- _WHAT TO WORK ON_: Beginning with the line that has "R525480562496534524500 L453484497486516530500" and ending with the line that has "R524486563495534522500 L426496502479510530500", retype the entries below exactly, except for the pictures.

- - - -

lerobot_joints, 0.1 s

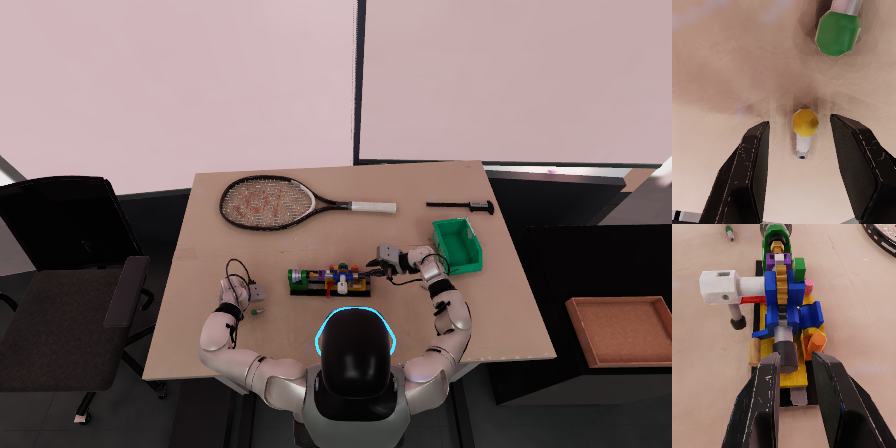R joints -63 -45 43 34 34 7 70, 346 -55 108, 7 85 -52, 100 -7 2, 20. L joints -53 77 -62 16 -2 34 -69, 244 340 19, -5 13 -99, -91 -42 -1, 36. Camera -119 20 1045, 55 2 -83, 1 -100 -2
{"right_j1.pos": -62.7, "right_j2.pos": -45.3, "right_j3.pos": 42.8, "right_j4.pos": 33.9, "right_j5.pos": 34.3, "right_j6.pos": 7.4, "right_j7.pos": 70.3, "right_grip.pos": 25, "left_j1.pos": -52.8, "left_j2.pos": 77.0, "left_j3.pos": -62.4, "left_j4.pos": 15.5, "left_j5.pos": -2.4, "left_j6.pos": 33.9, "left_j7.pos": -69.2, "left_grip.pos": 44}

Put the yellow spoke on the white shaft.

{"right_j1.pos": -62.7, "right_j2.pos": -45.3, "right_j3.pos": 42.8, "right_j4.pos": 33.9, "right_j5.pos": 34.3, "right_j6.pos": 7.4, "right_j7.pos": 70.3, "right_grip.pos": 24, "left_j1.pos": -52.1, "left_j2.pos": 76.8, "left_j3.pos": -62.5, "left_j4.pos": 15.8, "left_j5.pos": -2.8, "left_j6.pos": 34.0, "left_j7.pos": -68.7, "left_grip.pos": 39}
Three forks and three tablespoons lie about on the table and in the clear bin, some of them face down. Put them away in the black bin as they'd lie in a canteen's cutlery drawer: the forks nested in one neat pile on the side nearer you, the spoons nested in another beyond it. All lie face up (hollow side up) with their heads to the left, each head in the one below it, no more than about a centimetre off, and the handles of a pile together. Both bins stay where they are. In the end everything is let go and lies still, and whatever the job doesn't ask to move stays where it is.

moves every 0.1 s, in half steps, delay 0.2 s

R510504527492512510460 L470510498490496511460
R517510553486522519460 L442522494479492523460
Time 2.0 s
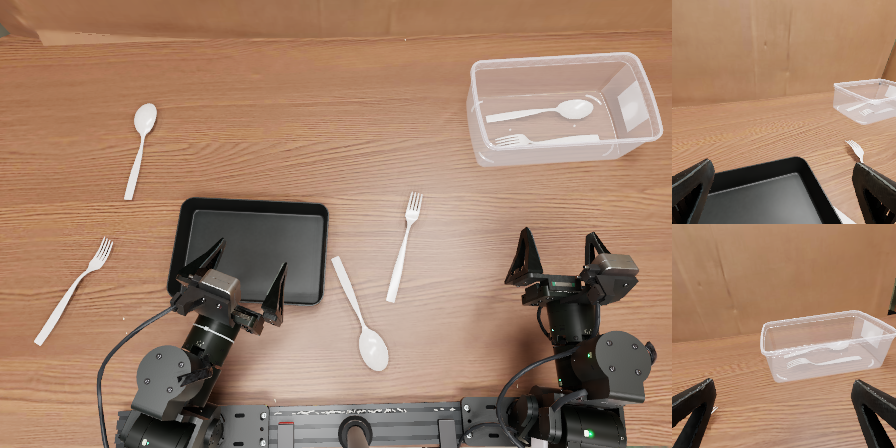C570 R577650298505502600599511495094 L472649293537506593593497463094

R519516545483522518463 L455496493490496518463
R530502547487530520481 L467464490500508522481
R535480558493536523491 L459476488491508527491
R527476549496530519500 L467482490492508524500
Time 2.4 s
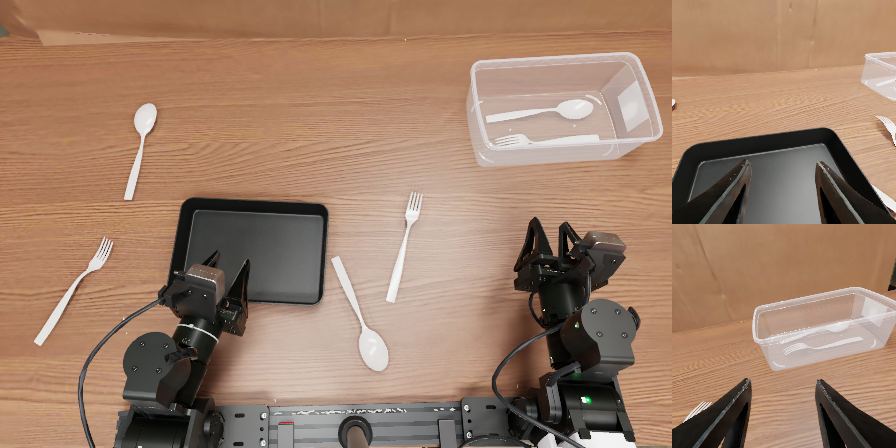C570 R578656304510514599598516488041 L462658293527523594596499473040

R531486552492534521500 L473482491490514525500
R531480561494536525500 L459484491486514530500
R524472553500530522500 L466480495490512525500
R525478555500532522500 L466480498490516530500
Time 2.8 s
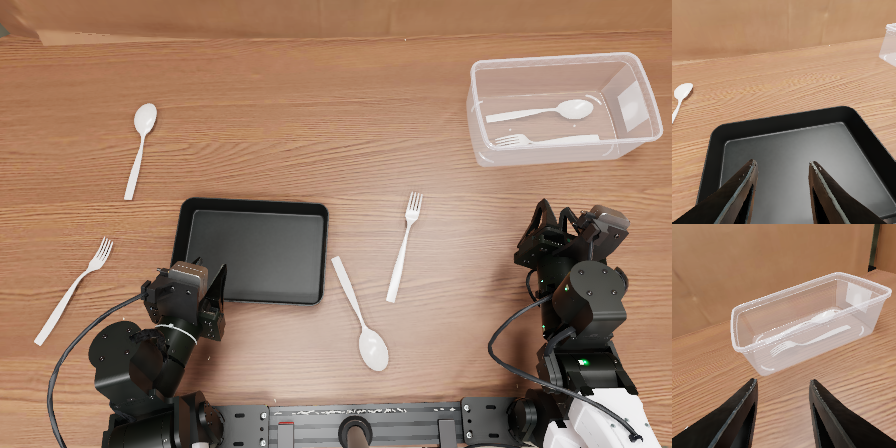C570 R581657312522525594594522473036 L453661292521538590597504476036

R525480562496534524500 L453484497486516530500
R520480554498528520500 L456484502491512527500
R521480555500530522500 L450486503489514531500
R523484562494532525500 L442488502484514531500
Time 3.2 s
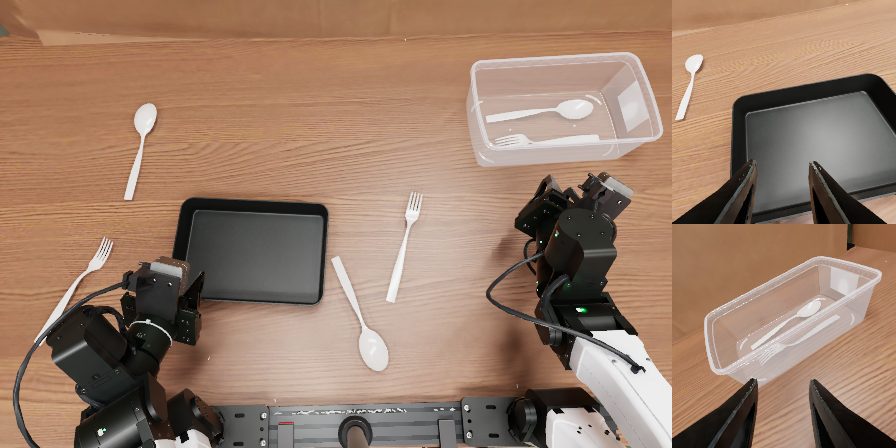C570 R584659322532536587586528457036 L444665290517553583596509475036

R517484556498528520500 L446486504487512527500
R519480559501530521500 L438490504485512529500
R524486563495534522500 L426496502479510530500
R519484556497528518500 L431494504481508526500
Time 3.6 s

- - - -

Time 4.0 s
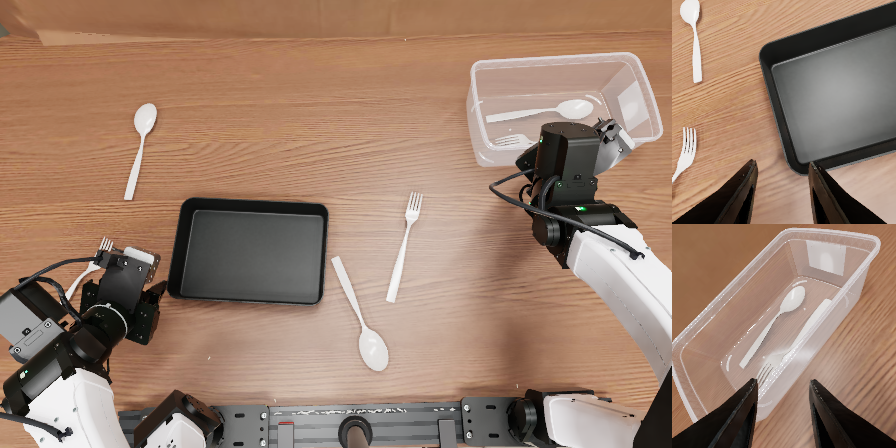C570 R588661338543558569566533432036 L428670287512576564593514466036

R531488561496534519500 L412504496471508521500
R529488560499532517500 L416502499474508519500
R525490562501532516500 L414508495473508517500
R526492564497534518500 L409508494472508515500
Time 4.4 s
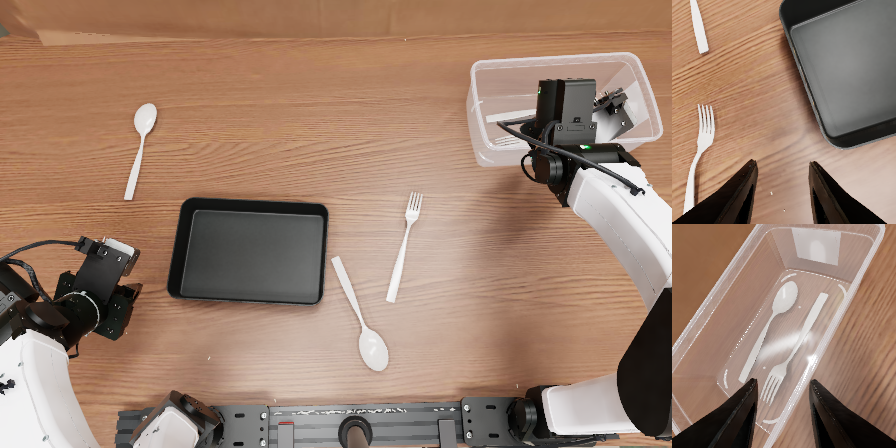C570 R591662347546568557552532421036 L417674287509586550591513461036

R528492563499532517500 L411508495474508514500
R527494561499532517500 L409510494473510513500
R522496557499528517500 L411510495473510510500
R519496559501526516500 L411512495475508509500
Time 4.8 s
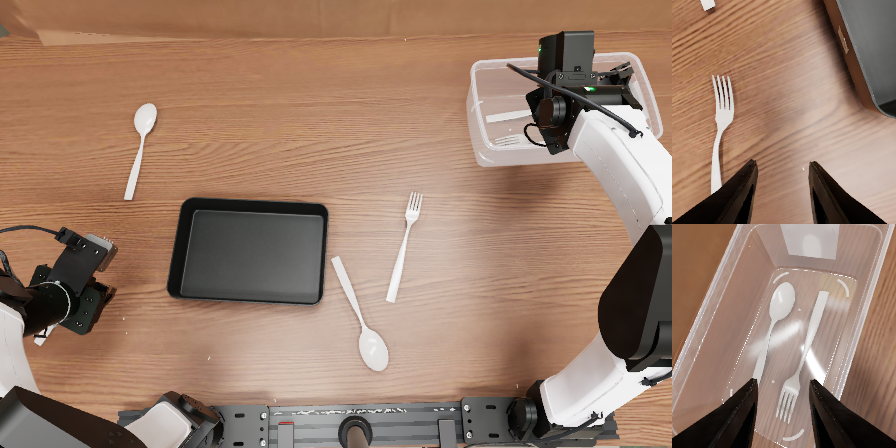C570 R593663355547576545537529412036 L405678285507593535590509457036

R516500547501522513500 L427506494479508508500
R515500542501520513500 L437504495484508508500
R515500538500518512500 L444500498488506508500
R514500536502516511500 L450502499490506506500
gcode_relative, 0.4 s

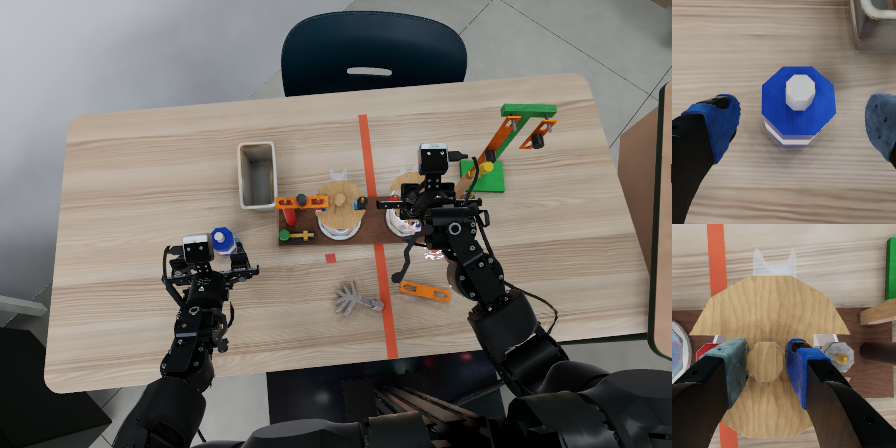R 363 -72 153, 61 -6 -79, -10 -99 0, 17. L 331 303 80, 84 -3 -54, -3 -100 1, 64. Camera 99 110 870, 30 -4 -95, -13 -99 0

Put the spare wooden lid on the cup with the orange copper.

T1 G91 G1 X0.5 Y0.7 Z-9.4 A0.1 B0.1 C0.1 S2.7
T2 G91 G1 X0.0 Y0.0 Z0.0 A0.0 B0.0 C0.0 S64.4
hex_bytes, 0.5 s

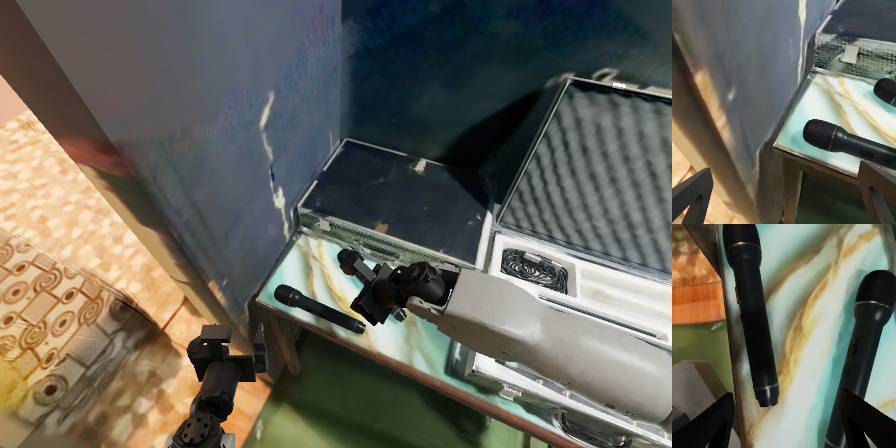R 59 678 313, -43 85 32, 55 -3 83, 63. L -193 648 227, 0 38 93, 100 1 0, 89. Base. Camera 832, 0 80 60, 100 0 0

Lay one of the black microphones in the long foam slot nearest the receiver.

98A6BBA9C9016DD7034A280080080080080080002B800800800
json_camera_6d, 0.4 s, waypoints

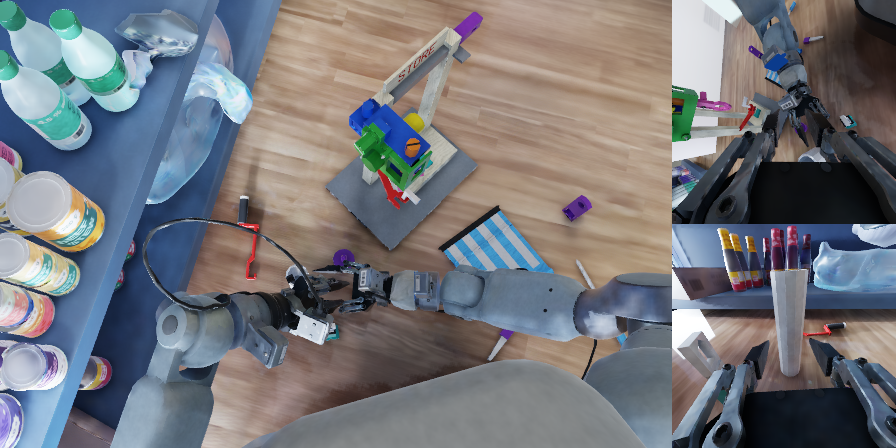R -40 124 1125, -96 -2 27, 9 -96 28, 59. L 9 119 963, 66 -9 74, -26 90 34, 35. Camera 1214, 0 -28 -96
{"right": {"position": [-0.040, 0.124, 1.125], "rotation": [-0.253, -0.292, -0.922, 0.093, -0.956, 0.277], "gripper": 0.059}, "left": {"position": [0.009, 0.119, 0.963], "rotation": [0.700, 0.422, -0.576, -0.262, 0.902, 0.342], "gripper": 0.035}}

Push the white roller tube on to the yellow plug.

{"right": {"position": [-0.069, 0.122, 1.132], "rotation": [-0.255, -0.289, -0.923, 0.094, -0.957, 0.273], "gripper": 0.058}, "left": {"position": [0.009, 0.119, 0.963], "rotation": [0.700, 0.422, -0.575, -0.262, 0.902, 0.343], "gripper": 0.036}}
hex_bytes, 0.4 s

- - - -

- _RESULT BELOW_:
R525480562496534524500 L453484497486516530500
R520480554498528520500 L456484502491512527500
R521480555500530522500 L450486503489514531500
R523484562494532525500 L442488502484514531500
Time 3.2 s
C570 R584659322532536587586528457036 L444665290517553583596509475036

R517484556498528520500 L446486504487512527500
R519480559501530521500 L438490504485512529500
R524486563495534522500 L426496502479510530500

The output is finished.